Scotland and de-globalisation

DISCLAIMER: All opinions in this column reflect the views of the author(s), not of EURACTIV.COM Ltd.

James Saft [Reuters]

The prospect of Scottish independence is further evidence that the era of increasing globalisation, with all its benefits to capital, is waning fast. Support for independence, an issue to be put to a vote among Scots on Sept. 18, has surged in recent days, with those in favor registering their first opinion poll lead over the weekend, writes James Saft.

James Saft is a Reuters columnist.

The prospect of Scottish independence is further evidence that the era of increasing globalisation, with all its benefits to capital, is waning fast.

Support for independence, an issue to be put to a vote among Scots on Sept. 18, has surged in recent days, with those in favor registering their first opinion poll lead over the weekend.

Not only would an independent Scotland have to come up with some plan for a currency and monetary policy, an area in which it has several options, each carrying its own dangers, but it also would make more likely a British exit from the European Union.

This is far from the only recent example of a retreat from globalisation, a word used to describe a process whereby the movement of capital and goods, if not people, becomes more free and trade tends to rise. Russia’s aggression in Ukraine neatly dispels the canard that tight banking and trade links mean the end of military hostilities. Similarly Iceland’s refusal to make good the bubble era debts of its banks, and Argentina’s willingness to default yet again show an increased willingness on the part of some to take their chances and forgo some of the benefits of the global system of capital raising.

Scotland’s case is distinct, being, broadly, that of an electorate apparently being willing to exert more direct control over their own conditions, over the objection of elites and despite arguments that this higher level of control will bring with it economic costs. That’s pretty much the opposite of globalisation, the gospel of which has preached that by surrendering local control in order to allow easier movement of goods and capital we can achieve better growth all round.

Whatever you think of the merits of the two sides of this argument (and I really would worry about the idea of being a state without a central bank), some implications are clear: it is bad for investors, who face more risks, for banking and finance, and probably for growth.
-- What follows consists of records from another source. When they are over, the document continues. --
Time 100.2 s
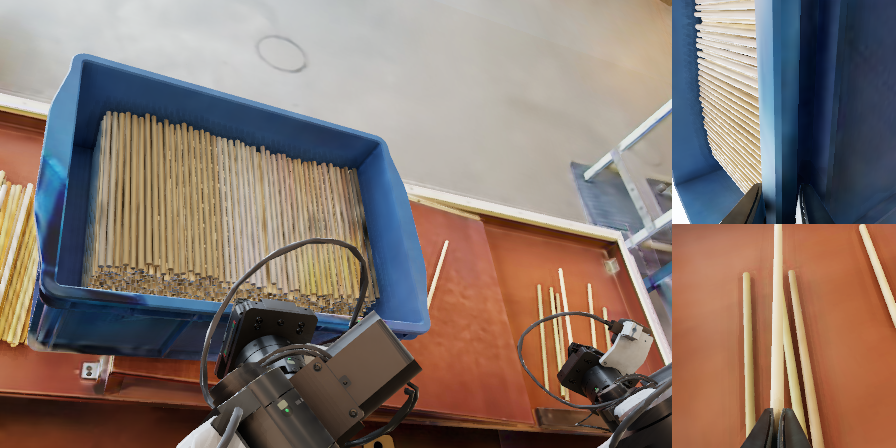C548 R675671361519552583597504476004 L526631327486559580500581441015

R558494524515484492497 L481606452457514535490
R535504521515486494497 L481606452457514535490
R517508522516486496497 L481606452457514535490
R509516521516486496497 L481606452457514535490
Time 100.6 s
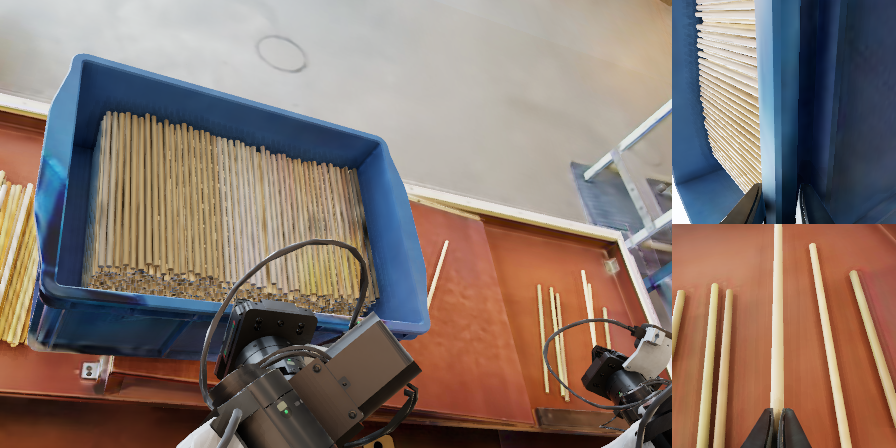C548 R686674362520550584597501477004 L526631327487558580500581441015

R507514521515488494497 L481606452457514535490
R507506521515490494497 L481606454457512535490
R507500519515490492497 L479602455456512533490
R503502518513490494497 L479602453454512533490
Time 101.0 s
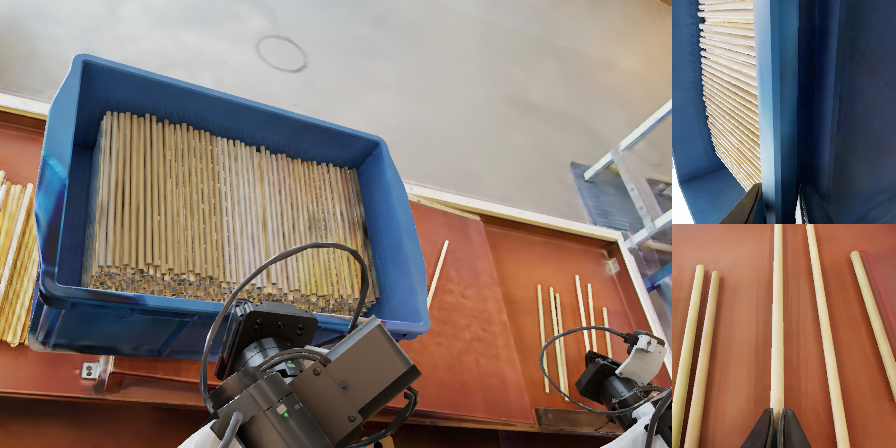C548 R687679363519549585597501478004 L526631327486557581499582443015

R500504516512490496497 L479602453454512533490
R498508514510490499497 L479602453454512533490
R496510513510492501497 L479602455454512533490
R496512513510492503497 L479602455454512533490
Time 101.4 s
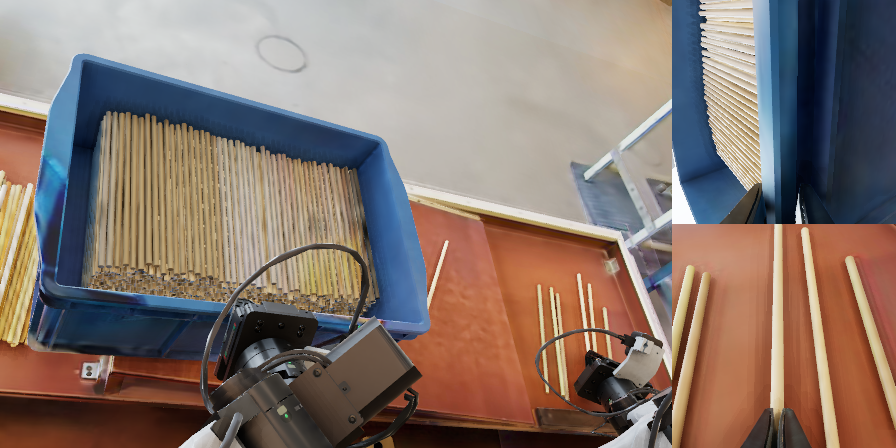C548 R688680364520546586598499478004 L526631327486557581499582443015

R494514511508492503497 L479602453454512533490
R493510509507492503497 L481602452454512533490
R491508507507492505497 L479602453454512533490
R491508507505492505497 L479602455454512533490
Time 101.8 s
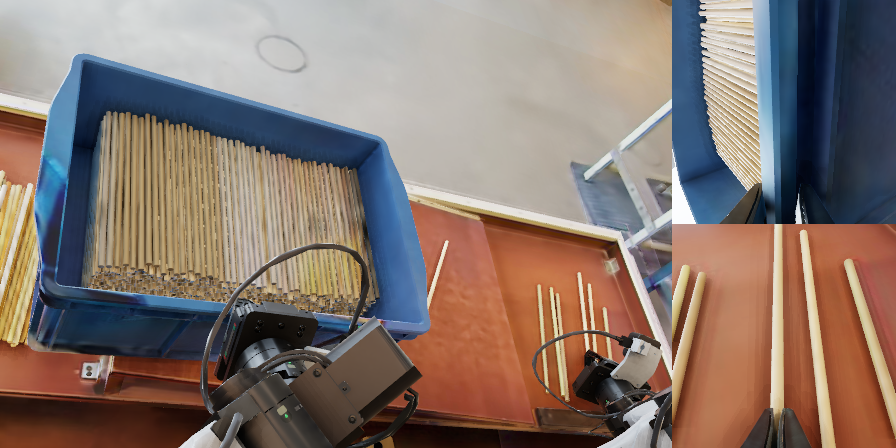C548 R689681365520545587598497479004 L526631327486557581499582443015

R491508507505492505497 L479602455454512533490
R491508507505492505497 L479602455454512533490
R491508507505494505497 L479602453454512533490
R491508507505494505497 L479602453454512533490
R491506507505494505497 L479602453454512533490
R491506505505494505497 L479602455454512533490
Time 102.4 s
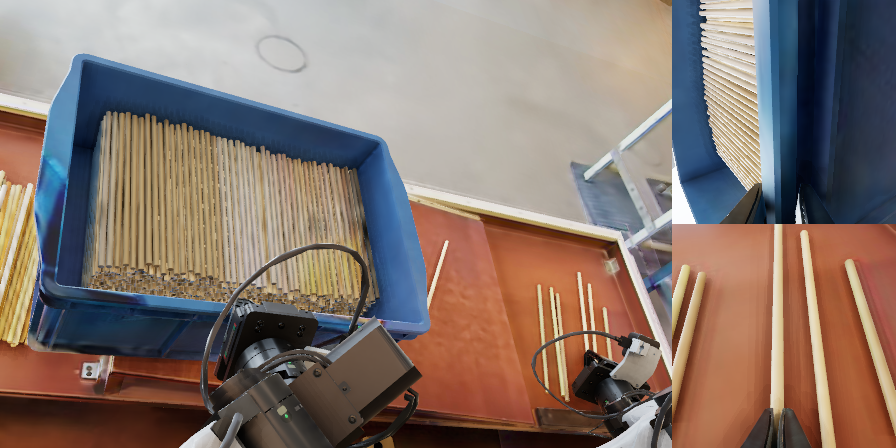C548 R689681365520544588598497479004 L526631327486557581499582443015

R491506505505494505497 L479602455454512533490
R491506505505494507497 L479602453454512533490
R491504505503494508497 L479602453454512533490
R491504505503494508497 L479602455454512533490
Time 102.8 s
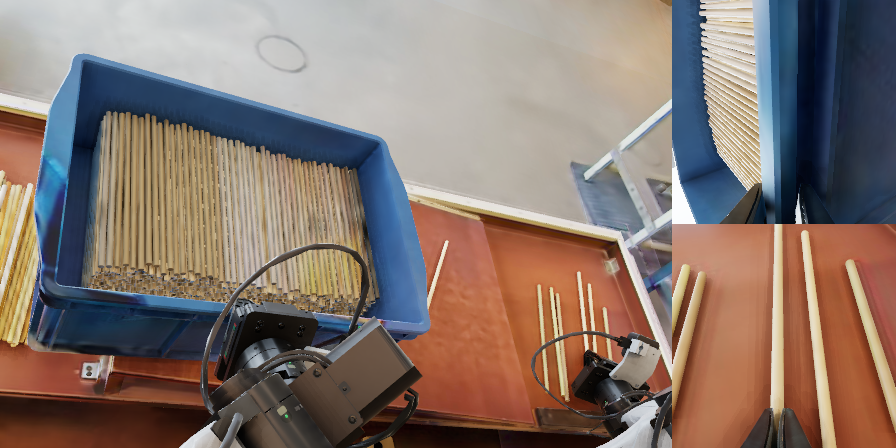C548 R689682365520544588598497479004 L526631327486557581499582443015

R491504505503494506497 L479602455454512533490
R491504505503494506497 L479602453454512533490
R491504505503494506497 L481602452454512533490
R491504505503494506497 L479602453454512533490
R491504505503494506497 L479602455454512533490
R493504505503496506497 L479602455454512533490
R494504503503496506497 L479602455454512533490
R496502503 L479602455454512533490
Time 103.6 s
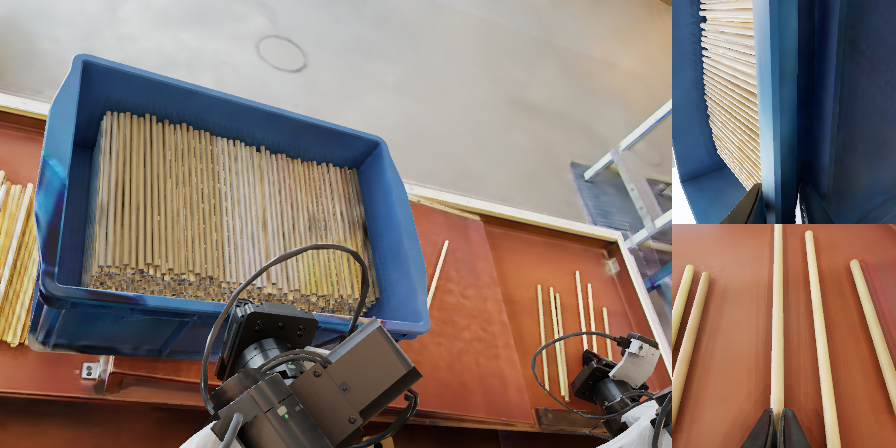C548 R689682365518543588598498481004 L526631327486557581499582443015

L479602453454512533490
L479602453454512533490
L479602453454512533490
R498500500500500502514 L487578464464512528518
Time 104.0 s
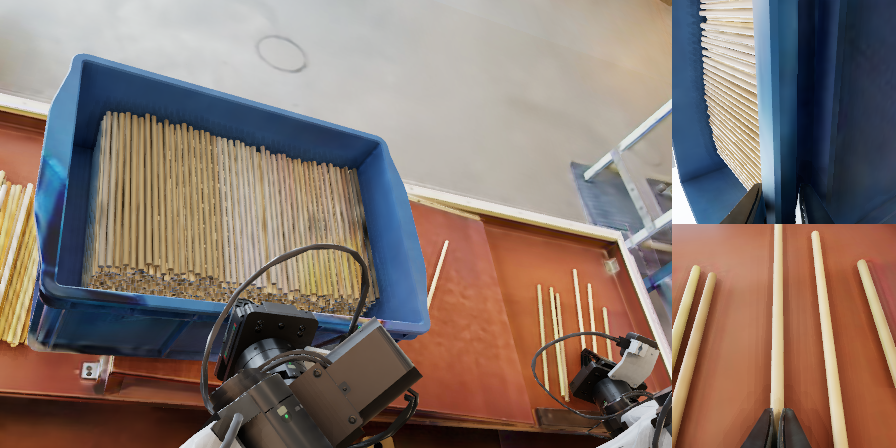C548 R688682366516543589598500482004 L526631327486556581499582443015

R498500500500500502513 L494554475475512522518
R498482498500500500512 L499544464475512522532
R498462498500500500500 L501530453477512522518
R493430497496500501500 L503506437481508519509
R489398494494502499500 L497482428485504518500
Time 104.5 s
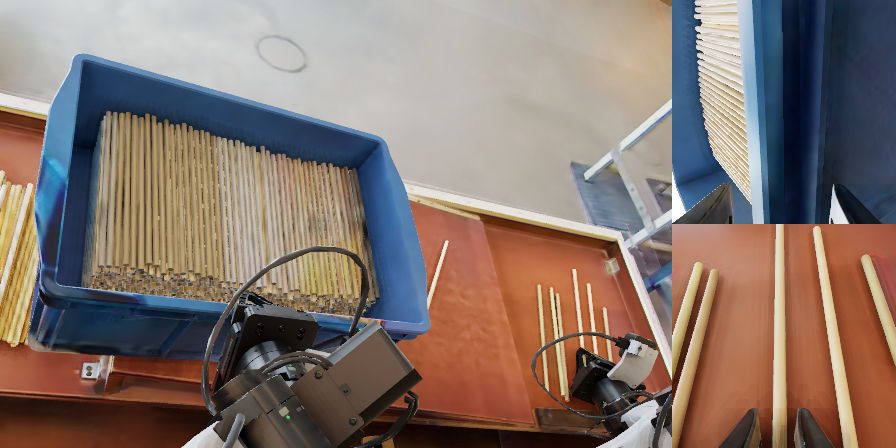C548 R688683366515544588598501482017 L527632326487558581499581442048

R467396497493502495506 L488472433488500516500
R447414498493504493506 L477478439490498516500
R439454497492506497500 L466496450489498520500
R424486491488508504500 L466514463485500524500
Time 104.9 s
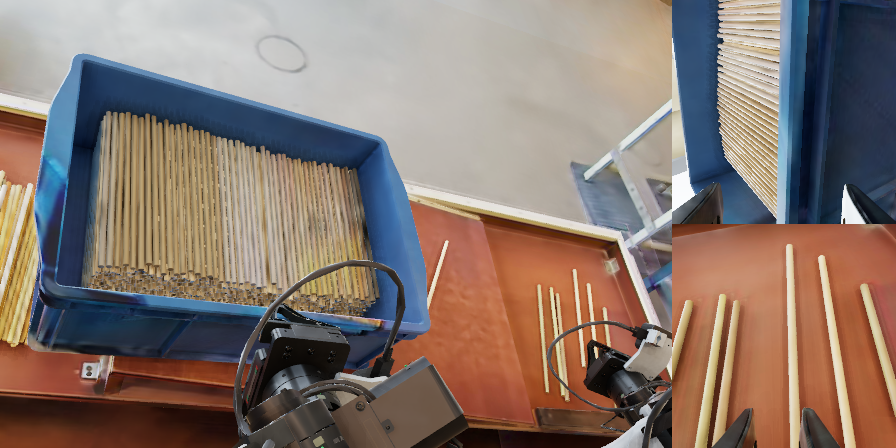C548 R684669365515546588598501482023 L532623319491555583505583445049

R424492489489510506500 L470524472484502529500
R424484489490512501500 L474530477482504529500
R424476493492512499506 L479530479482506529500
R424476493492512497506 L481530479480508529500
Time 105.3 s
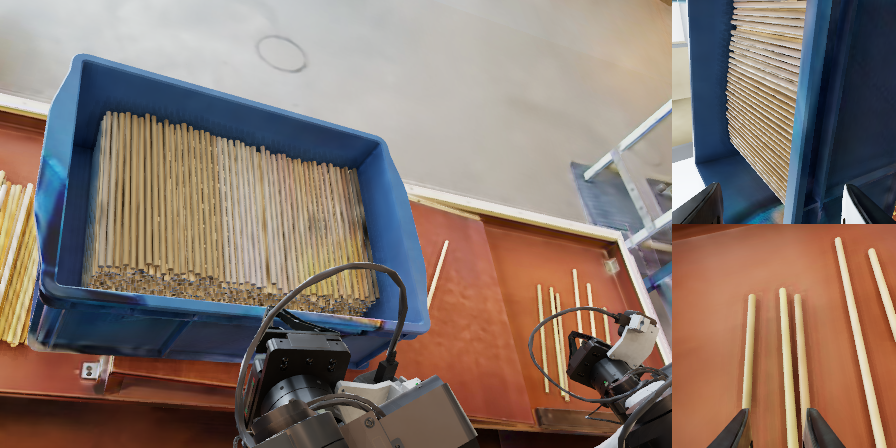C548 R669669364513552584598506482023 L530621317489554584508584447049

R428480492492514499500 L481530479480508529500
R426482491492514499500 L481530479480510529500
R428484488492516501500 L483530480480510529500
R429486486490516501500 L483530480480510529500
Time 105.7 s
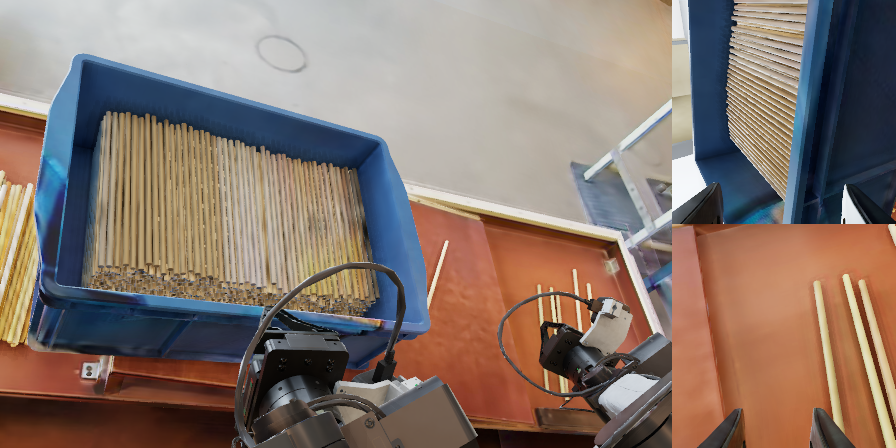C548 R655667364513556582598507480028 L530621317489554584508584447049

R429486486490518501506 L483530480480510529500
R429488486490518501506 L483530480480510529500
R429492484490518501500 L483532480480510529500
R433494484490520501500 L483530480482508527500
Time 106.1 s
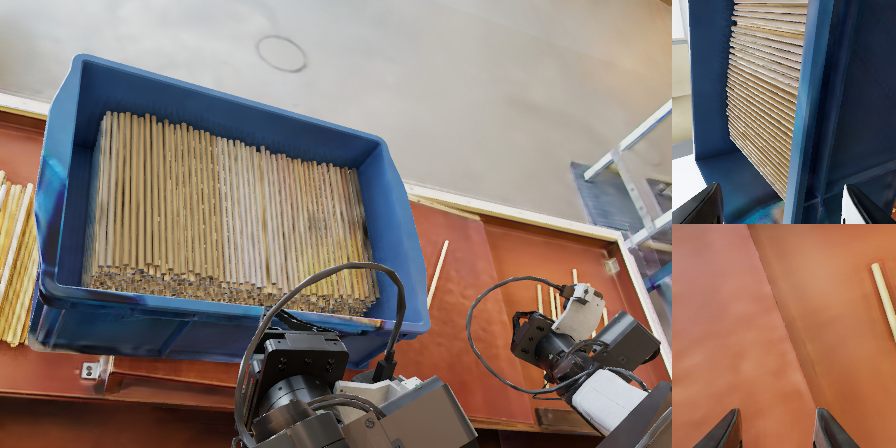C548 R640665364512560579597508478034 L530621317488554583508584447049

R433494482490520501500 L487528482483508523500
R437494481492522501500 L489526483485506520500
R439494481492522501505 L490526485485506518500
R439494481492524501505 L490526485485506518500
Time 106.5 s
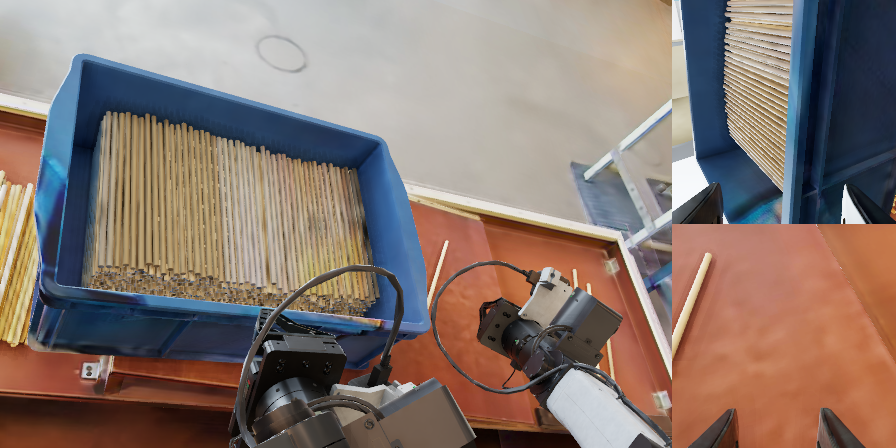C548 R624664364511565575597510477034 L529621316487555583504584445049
Important to note too that even if de-globalizing can achieve better or equal growth, as some contend, it is likely that it imposes costs on investors, who are far more likely in a de-globalising world (as opposed to in Scotland specifically) to face new hurdles on moving capital, and new taxes.

The case of banking

Remember too that Scottish independence would encourage movements elsewhere, such as in Catalonia, to further press their case, potentially putting further stress on the EU and eurozone, the arrangements of which are already problematic.

A particularly interesting angle of the Scottish vote is what would happen to the fairly large financial services industry now operating there. Most likely many banks and insurers, especially the largest, would retreat to London so as to remain under the protective embrace of the Bank of England, with its helpful ability to print money in an emergency.

While much has been made of the economic costs this would impose on Scotland, there are mirror risks for the UK, which might keep a roughly same-sized banking industry, but lose a chunky portion of the people and assets which backstop any sovereign guarantee.

It is of course possible that a smaller Britain goes full out for finance, and becomes a sort of Switzerland-Between-The-Seas, but just as the euro crisis demonstrated how terrible it is to be Spain without its own central bank, so did the great financial crisis show how risky it is to be a moderate-sized economy with an enormous banking sector.

Countries have reacted to this by pressuring banks, especially those in Europe, to raise capital, which may have contributed to the marked drop in cross-border capital flows since the crisis. As of the end of 2013, cross-border capital flows in the large G20 nations were still 70% below their pre-crisis peak.

Regardless of the outcome of the vote in Scotland, the fact that it is such a close call demonstrates, among many other things, that the current set of arrangements, with all its benefits for growth in aggregate, is less attractive than it would appear to an economist. The way the gains of globalisation have been shared out, particularly in the developed west, probably has much to do with this.

Of course, just as globalisation wasn’t inevitable, neither is de-globalization, and it is quite possible that an uptick in global growth, and in the wages of middle classes in developed nations, might retard this process.

Generally though it is fair to expect that capital, and the investors who own it, will have a tougher time in the next 20 years than in the 20 leading up to 2008.